Would Jung's archetypes help? MY poor old brain's trying to remember if he mentioned dragons.

Christine N.
10-31-2006, 05:23 AM
Yep, Discovery or History channel had a show about how every single culture has dragons of some sort. They hypothesized that something like a dragon may have actually existed, since it seems so many people saw them.

The Chinese, obviously, use dragons extensively in folklore, and they are one of the oldest cultures on earth.

I'd probably also some form of boogieman. Different names, different places, but some kind of scary thing that comes out at night.

WishWords
10-31-2006, 07:09 AM
I agree with Beezle about the serpent type creatures. They're widespread.

Would Jung's archetypes help?

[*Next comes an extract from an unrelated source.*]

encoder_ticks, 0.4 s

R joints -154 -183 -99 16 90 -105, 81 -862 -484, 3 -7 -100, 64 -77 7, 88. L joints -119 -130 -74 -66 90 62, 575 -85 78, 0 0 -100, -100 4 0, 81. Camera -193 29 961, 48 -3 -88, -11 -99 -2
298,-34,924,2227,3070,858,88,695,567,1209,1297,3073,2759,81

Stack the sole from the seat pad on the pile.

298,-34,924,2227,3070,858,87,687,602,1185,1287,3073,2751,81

MY poor old brain's trying to remember if he mentioned dragons.

I don't know, but I will certainly find out later today. Thank you for the lead. Hopefully the network won't decide that Jung=porn or some such crap.

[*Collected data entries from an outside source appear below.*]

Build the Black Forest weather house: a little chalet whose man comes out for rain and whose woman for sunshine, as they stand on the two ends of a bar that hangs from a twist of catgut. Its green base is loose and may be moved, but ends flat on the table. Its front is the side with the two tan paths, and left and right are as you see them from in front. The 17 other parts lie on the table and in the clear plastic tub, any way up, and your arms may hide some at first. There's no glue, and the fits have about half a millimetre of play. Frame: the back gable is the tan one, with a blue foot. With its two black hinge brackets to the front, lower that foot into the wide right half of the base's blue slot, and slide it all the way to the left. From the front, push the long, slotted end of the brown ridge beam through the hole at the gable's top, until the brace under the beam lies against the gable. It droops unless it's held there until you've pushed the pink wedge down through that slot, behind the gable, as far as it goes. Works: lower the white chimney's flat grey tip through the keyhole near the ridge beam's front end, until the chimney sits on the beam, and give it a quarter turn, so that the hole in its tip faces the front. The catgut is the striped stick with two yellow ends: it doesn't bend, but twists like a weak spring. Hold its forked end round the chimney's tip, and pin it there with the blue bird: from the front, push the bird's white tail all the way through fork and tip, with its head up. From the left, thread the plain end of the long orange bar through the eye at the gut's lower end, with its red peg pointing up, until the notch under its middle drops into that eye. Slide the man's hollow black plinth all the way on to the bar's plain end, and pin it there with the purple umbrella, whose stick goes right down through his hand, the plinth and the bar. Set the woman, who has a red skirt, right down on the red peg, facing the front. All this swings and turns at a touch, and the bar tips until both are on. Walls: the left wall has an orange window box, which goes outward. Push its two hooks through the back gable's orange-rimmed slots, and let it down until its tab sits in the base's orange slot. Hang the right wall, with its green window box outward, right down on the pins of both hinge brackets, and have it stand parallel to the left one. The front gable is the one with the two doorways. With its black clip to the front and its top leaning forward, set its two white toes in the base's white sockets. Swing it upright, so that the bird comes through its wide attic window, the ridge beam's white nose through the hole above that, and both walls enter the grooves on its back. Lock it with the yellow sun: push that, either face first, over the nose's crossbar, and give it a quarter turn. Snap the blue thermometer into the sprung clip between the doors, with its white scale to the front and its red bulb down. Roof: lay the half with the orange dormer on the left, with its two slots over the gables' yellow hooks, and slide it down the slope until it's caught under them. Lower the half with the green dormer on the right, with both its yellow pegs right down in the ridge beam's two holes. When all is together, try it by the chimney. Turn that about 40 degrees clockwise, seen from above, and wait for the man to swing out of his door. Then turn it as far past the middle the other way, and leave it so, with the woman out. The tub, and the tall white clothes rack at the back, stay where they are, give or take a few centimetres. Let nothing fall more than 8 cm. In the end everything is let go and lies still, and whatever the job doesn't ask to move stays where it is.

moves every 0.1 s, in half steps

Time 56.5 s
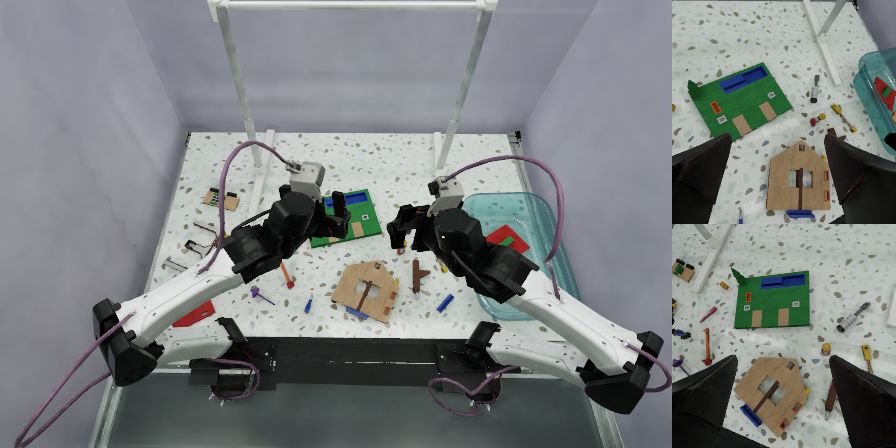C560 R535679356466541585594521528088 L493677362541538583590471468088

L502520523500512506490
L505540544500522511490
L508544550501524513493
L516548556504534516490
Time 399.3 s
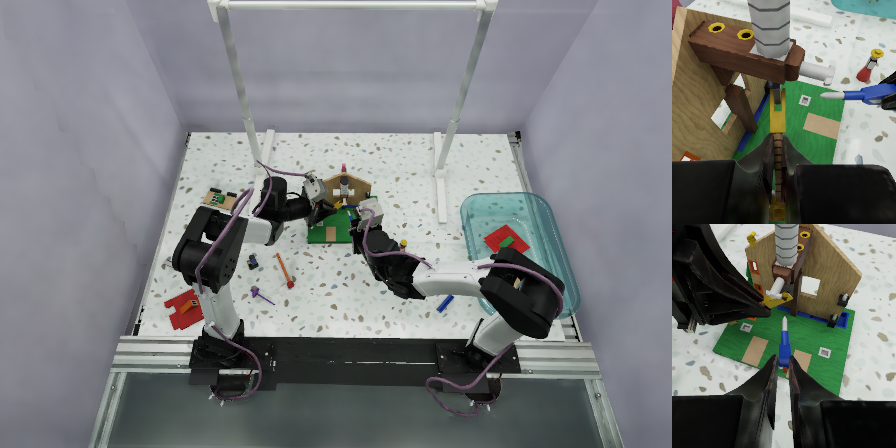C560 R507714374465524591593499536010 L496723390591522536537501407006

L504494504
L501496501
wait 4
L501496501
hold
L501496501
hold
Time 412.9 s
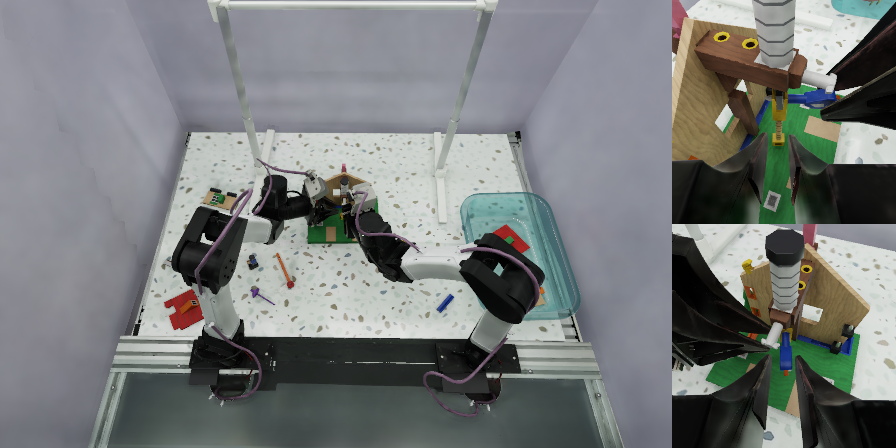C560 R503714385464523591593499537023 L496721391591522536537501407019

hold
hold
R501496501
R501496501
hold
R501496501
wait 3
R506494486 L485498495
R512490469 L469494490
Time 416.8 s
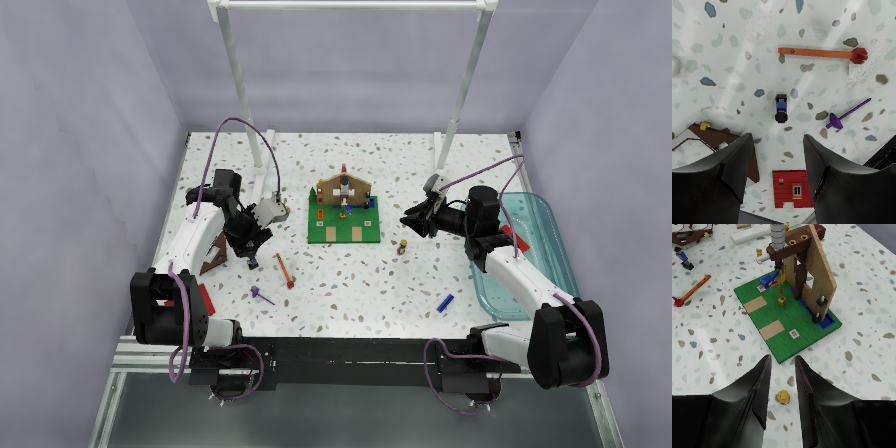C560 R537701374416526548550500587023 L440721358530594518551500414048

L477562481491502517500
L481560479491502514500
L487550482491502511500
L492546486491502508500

I really wish I could get to Occultopedia. They have the site set up in such a handy way.

MattW
10-31-2006, 04:38 PM
Dark/mysterious dogs seem pervasive.

There's always the Wookalar.

Marlys
10-31-2006, 05:01 PM
Sea monsters/lake creatures (http://theshadowlands.net/serpent.htm).

Tallymark
11-01-2006, 01:44 AM
One of the earliest forms of spiritual beliefs was 'animism', in which everything--from animals to trees and stones and earth--has a sort of spirit. I think because of this, spirit-creatures and spirit-animals (not fantasy beasts, but regular animals endowed with an extra intelligence and powers) are common to a *lot* of religions. In native american culture, you may not have a lot of fantasy beasts, but the regular animals were percieved in a very different way. There were the gods, and then even the regular animals, where when you killed you would pray to it and thank its spirit for providing for you. And think of dreamcatchers--nightmares and natural spirits were percieved as, in some fashion, tangible enough to be snared if you go about it right.

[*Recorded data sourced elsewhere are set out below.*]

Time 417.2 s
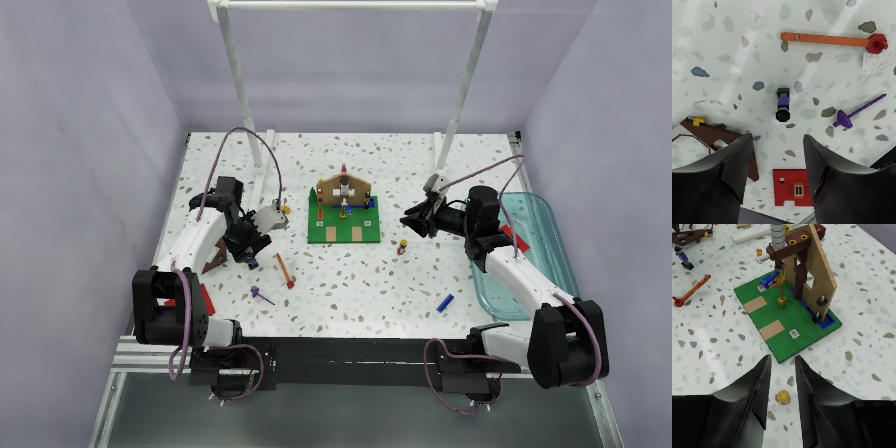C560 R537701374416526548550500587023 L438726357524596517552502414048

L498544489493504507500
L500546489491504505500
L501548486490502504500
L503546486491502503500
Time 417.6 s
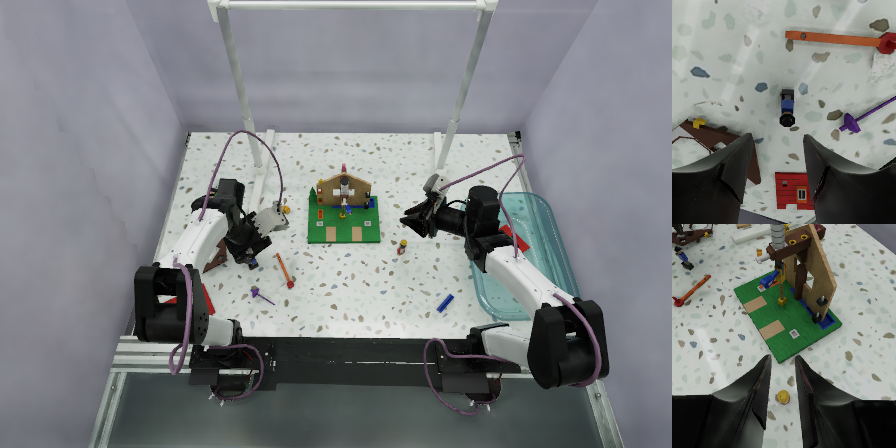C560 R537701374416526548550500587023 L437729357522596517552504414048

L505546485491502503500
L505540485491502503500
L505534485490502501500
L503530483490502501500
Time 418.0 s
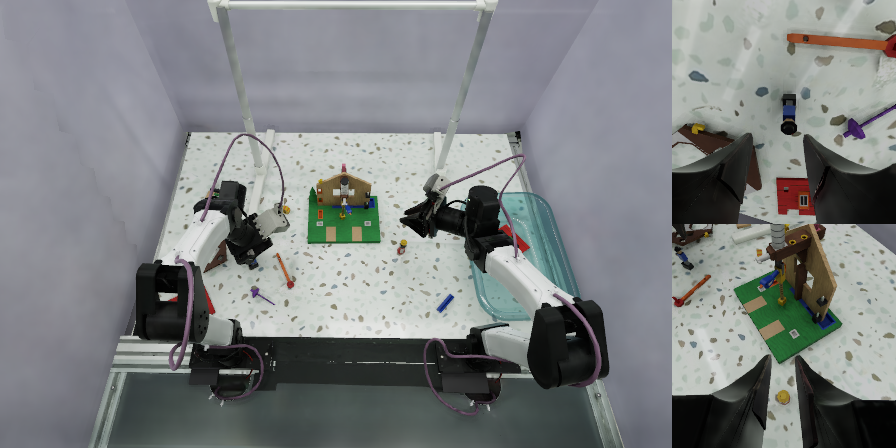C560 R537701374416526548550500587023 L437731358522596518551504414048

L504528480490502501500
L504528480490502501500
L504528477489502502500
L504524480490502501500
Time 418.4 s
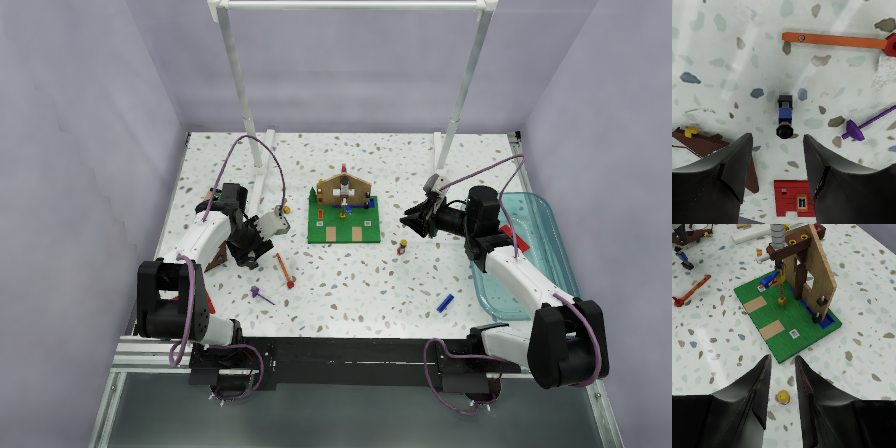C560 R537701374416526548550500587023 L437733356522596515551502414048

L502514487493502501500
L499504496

Sorry I can't come up with too many specifics; a lot of cultures I think had a more mythical view of real animals rather than mythical animals. I think the fox figures prominantly though in some native american stories (though not the way coyote does), and the fox or kitsune is a powerful figure and in japanese culture too, infamous for tricks and illusions. I think there's a native american culture that has a mythical animal that can shapeshift back and forth between wolf and orca whale. Its hard to generalize with native american myths because their cultures were really as myriad and different as the different religions are today.

And the dragon or serpent is definately a big one. Think of the rainbow snake of australia; the midgard serpent of norse myth, Apep in egyptian myth.

Hm, on a more general note, I think the cautionary 'Pandoras box' type of story is deep seated in most religions. I mean, even think of judaism and christianity--god warned us not to eat that apple, but we did it anyway.